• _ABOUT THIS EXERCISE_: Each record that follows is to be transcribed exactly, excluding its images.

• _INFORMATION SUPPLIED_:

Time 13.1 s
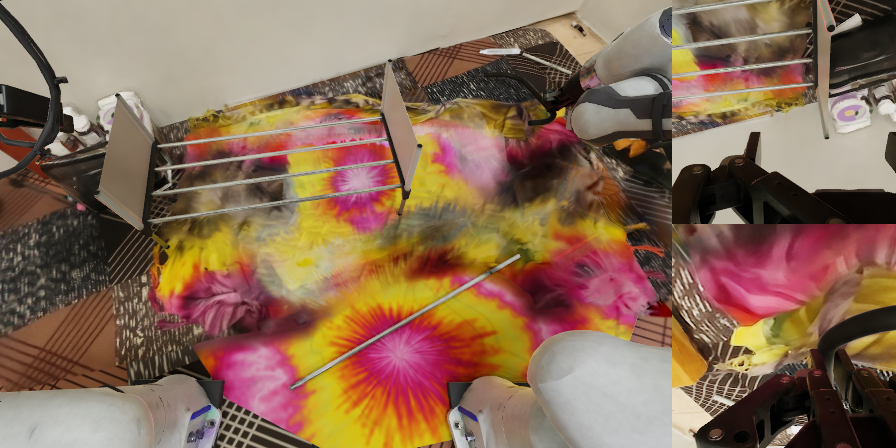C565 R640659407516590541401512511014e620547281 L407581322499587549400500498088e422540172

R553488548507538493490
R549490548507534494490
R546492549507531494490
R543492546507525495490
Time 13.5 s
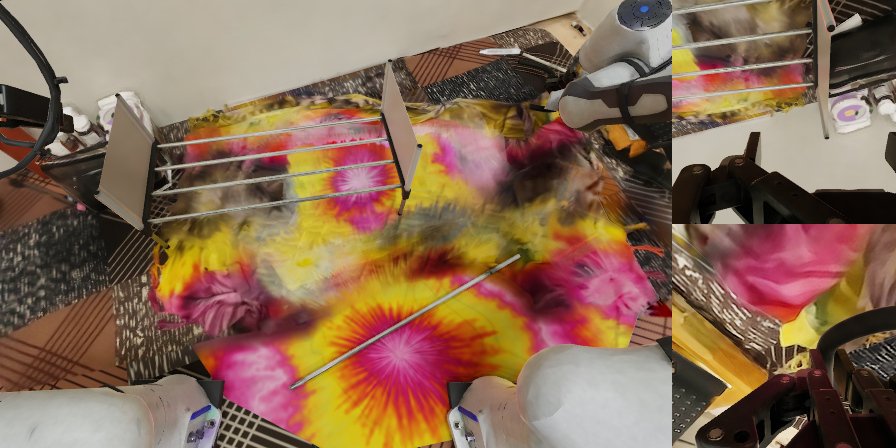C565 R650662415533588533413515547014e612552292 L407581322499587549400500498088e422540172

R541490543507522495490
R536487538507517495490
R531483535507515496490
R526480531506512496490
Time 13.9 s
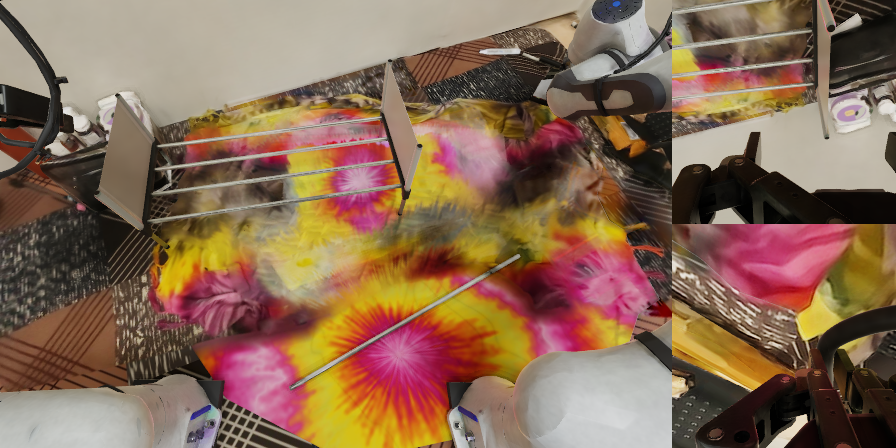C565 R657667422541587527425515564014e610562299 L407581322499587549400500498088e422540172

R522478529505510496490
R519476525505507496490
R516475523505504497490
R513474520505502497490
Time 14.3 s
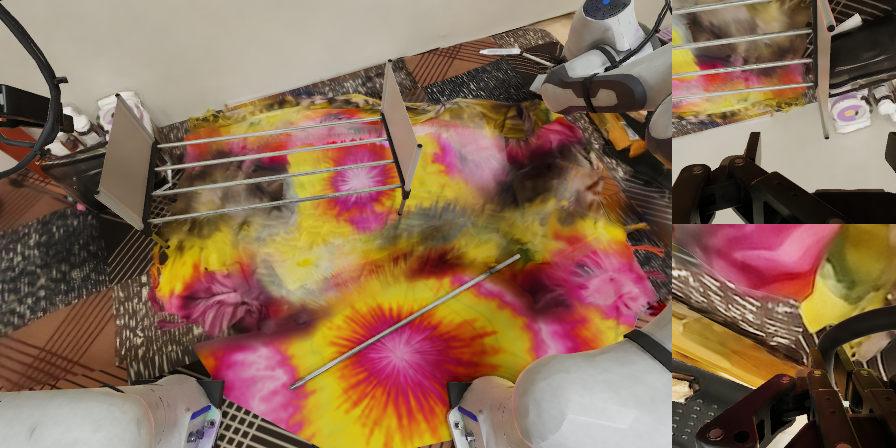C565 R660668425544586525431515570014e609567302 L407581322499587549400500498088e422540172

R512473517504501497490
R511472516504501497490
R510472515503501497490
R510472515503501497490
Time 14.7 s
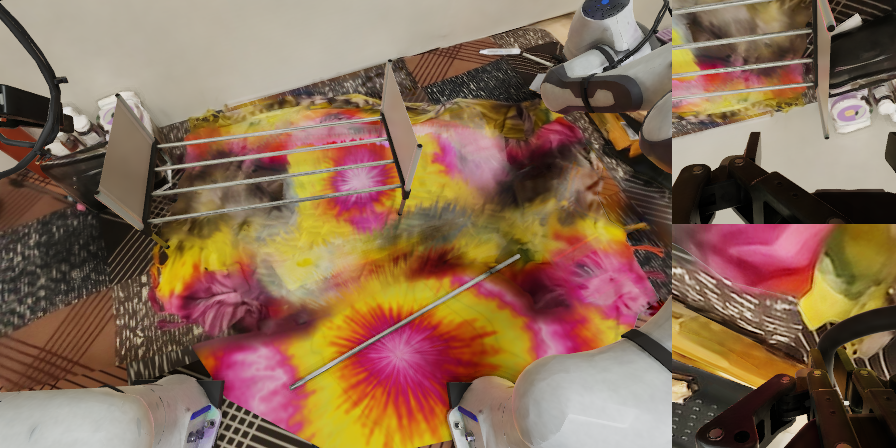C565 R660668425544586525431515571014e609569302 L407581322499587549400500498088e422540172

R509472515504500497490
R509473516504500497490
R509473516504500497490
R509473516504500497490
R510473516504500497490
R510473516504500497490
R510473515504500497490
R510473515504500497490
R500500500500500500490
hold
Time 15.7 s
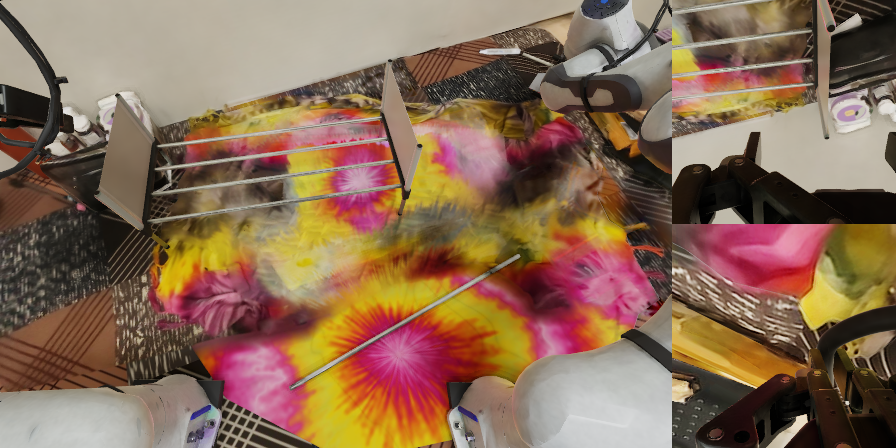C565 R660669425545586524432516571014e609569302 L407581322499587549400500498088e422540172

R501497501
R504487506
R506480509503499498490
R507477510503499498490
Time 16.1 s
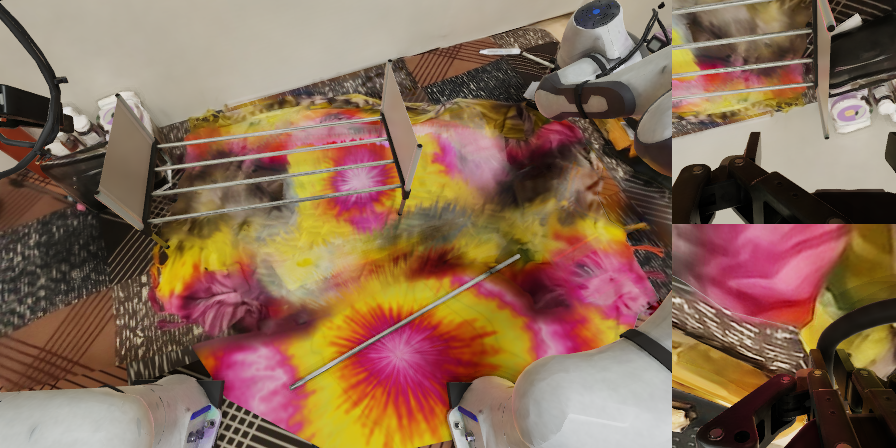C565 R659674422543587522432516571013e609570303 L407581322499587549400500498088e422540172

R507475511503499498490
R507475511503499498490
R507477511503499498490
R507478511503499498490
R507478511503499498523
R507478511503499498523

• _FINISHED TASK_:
Time 13.1 s
C565 R640659407516590541401512511014e620547281 L407581322499587549400500498088e422540172

R553488548507538493490
R549490548507534494490
R546492549507531494490
R543492546507525495490
Time 13.5 s
C565 R650662415533588533413515547014e612552292 L407581322499587549400500498088e422540172

R541490543507522495490
R536487538507517495490
R531483535507515496490
R526480531506512496490
Time 13.9 s
C565 R657667422541587527425515564014e610562299 L407581322499587549400500498088e422540172

R522478529505510496490
R519476525505507496490
R516475523505504497490
R513474520505502497490
Time 14.3 s
C565 R660668425544586525431515570014e609567302 L407581322499587549400500498088e422540172

R512473517504501497490
R511472516504501497490
R510472515503501497490
R510472515503501497490
Time 14.7 s
C565 R660668425544586525431515571014e609569302 L407581322499587549400500498088e422540172

R509472515504500497490
R509473516504500497490
R509473516504500497490
R509473516504500497490
R510473516504500497490
R510473516504500497490
R510473515504500497490
R510473515504500497490
R500500500500500500490
hold
Time 15.7 s
C565 R660669425545586524432516571014e609569302 L407581322499587549400500498088e422540172

R501497501
R504487506
R506480509503499498490
R507477510503499498490
Time 16.1 s
C565 R659674422543587522432516571013e609570303 L407581322499587549400500498088e422540172

R507475511503499498490
R507475511503499498490
R507477511503499498490
R507478511503499498490
R507478511503499498523
R507478511503499498523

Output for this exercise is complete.